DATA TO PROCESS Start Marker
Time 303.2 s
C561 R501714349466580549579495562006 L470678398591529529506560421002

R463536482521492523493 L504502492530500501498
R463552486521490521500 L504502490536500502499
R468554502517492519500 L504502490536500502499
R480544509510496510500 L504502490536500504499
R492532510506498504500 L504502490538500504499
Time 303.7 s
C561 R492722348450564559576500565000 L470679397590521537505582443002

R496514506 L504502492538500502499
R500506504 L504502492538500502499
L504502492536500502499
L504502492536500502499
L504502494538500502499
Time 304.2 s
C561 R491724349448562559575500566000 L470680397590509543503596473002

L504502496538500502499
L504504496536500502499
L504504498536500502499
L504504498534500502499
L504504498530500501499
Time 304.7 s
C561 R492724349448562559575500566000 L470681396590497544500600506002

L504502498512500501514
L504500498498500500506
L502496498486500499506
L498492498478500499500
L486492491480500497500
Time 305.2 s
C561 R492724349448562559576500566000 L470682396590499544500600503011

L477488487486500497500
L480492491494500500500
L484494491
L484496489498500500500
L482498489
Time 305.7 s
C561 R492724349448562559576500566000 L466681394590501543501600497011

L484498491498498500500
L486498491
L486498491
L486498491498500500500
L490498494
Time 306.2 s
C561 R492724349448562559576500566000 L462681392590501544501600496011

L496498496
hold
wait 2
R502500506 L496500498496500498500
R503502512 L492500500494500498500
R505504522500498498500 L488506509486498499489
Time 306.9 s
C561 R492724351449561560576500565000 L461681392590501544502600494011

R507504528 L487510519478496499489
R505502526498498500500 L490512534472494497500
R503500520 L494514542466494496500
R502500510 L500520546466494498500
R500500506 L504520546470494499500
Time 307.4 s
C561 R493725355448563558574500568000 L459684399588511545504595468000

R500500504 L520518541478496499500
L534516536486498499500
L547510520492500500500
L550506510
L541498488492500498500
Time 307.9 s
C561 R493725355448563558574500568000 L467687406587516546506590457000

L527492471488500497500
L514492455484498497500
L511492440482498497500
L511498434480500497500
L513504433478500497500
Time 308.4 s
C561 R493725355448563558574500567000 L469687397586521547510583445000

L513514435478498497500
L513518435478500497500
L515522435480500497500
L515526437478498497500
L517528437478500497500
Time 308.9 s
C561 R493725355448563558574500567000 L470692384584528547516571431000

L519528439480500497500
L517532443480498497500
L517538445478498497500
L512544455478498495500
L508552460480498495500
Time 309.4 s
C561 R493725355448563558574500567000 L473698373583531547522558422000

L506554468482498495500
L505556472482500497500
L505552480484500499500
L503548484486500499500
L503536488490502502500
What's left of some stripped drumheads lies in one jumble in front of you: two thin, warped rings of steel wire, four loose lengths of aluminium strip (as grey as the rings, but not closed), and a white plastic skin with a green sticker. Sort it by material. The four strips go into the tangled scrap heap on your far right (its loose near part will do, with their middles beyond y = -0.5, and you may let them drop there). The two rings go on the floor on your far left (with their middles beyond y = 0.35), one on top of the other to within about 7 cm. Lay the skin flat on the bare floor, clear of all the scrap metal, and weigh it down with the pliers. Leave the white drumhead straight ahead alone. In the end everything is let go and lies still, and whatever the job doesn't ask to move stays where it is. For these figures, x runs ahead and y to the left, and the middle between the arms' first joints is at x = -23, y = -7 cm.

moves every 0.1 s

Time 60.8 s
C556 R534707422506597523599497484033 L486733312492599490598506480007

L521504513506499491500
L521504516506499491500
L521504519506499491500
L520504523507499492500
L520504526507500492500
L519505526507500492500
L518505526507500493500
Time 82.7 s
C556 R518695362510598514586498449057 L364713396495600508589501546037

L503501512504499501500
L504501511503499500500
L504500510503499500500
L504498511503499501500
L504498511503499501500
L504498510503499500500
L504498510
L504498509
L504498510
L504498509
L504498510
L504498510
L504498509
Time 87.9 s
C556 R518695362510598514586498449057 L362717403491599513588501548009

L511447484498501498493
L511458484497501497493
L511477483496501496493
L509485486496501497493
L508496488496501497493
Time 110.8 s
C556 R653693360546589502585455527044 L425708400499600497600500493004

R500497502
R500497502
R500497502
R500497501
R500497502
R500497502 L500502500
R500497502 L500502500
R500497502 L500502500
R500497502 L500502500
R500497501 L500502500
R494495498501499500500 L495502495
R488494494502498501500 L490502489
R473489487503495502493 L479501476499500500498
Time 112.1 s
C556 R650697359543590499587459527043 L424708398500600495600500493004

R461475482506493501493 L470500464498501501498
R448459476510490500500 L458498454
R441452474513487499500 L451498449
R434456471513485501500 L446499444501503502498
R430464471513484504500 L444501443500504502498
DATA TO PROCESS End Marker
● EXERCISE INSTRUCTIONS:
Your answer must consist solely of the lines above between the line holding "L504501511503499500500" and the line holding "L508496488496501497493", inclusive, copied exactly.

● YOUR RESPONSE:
L504501511503499500500
L504500510503499500500
L504498511503499501500
L504498511503499501500
L504498510503499500500
L504498510
L504498509
L504498510
L504498509
L504498510
L504498510
L504498509
Time 87.9 s
C556 R518695362510598514586498449057 L362717403491599513588501548009

L511447484498501498493
L511458484497501497493
L511477483496501496493
L509485486496501497493
L508496488496501497493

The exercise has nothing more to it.